While closely related in many standard expected utility models, the elasticity of intertemporal substitution (EIS) and risk aversion represent distinct aspects of preferences.

In the common constant relative risk aversion (CRRA) utility framework, a higher coefficient of relative risk aversion implies a lower elasticity of intertemporal substitution (they are reciprocals). However, modern preference specifications, such as Epstein-Zin preferences, allow these two parameters to be disentangled, acknowledging that an individual can have a strong desire to smooth consumption over time (low EIS) yet still be willing to take on significant financial risks (low risk aversion), or vice-versa. This distinction is crucial for accurately modeling financial markets and individual investment decisions.

FAQs

What does a high elasticity of intertemporal substitution mean for individuals?

A high elasticity of intertemporal substitution means an individual is very responsive to changes in the real interest rate. If interest rates rise, they are willing to significantly reduce current consumption to save more and enjoy much higher consumption in the future. They find it relatively easy to postpone gratification.

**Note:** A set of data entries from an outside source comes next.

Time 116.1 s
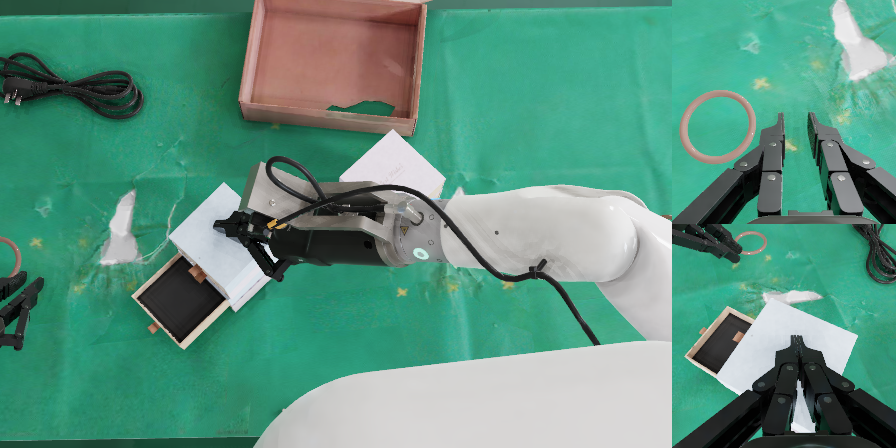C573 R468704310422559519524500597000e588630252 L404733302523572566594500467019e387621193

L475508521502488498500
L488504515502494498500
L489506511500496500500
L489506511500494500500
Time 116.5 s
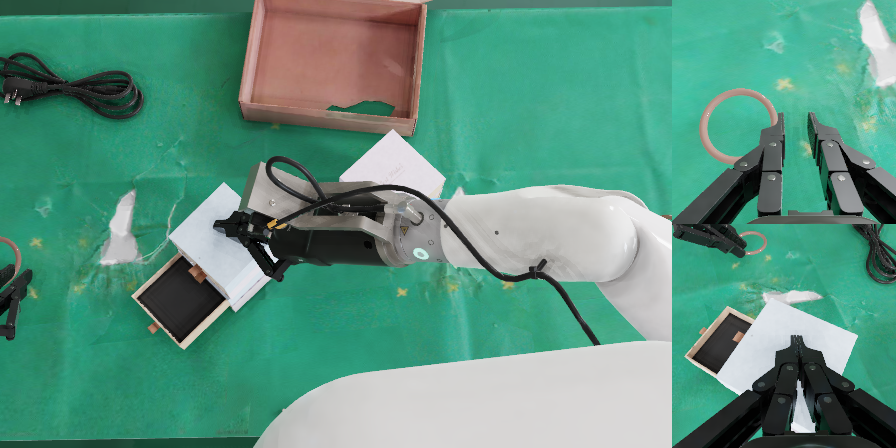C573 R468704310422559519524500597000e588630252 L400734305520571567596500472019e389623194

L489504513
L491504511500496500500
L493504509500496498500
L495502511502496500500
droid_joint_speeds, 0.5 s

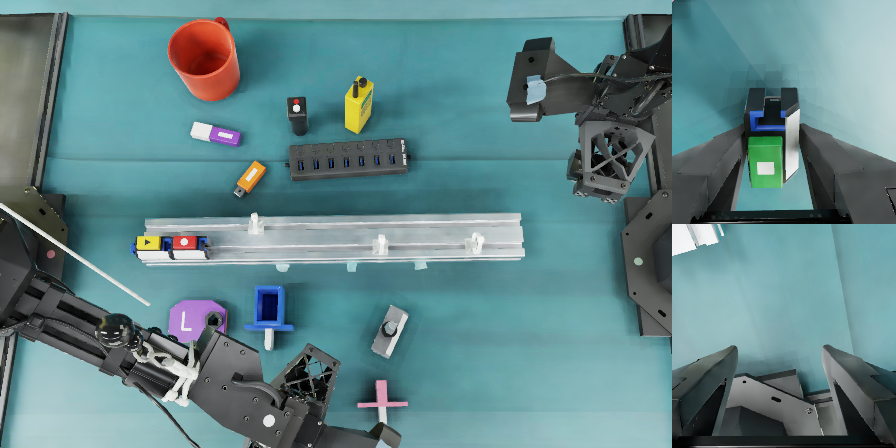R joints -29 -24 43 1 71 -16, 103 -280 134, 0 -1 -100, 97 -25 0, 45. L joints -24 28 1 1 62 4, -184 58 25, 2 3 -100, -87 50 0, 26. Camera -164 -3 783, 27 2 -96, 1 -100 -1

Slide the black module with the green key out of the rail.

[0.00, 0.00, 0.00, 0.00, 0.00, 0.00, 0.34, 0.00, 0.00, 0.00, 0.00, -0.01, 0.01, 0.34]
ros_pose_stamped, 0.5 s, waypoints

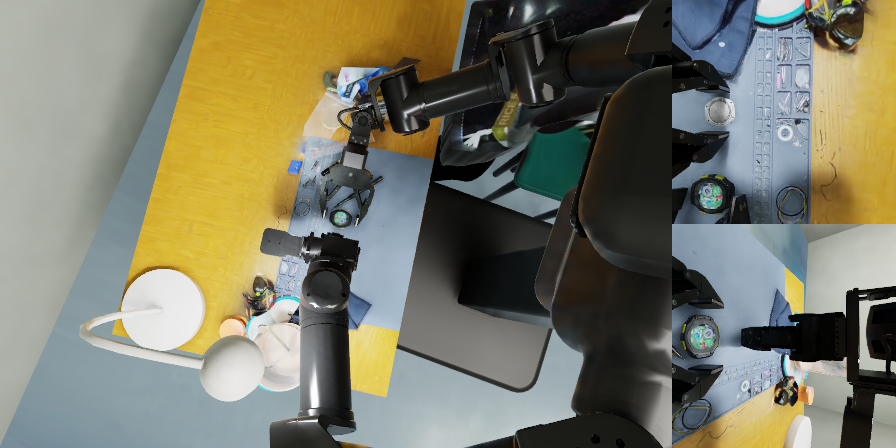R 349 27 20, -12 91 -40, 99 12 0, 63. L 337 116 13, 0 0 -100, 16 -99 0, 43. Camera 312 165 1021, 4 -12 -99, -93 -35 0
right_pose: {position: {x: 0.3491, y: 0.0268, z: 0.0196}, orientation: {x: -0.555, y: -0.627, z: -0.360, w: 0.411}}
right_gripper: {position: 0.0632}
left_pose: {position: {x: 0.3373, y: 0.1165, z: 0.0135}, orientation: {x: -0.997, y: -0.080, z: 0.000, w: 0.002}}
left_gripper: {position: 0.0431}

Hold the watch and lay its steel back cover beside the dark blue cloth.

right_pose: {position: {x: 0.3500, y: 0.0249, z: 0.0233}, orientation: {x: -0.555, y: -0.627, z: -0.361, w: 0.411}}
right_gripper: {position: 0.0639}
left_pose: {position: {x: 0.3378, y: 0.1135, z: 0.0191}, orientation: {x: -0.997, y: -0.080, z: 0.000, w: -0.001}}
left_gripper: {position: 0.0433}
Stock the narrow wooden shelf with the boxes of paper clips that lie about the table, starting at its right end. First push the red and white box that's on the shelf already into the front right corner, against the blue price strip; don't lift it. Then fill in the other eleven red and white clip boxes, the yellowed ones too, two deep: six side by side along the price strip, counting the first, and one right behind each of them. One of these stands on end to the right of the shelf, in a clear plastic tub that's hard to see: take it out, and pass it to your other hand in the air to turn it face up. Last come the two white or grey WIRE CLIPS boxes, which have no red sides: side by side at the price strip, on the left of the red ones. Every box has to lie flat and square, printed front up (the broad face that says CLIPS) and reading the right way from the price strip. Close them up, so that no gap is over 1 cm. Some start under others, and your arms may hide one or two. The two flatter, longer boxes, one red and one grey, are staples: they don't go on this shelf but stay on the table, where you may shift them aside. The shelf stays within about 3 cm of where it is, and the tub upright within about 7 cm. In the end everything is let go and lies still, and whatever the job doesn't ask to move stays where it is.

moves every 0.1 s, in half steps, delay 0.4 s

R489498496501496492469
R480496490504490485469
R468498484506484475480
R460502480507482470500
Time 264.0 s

How does the elasticity of intertemporal substitution impact monetary policy?

The elasticity of intertemporal substitution (EIS) is crucial for monetary policy because it determines how much individuals adjust their spending and savings in response to interest rate changes. If the EIS is low, central banks might find their interest rate adjustments have less impact on stimulating or cooling aggregate demand, as consumer behavior is less sensitive to these changes.

Is the elasticity of intertemporal substitution the same as risk aversion?

No, while they are related in some common utility function specifications, they are conceptually distinct. The elasticity of intertemporal substitution measures how individuals trade off consumption across time in response to returns, whereas risk aversion measures their willingness to accept uncertain outcomes. More advanced economic models can separate these two preferences.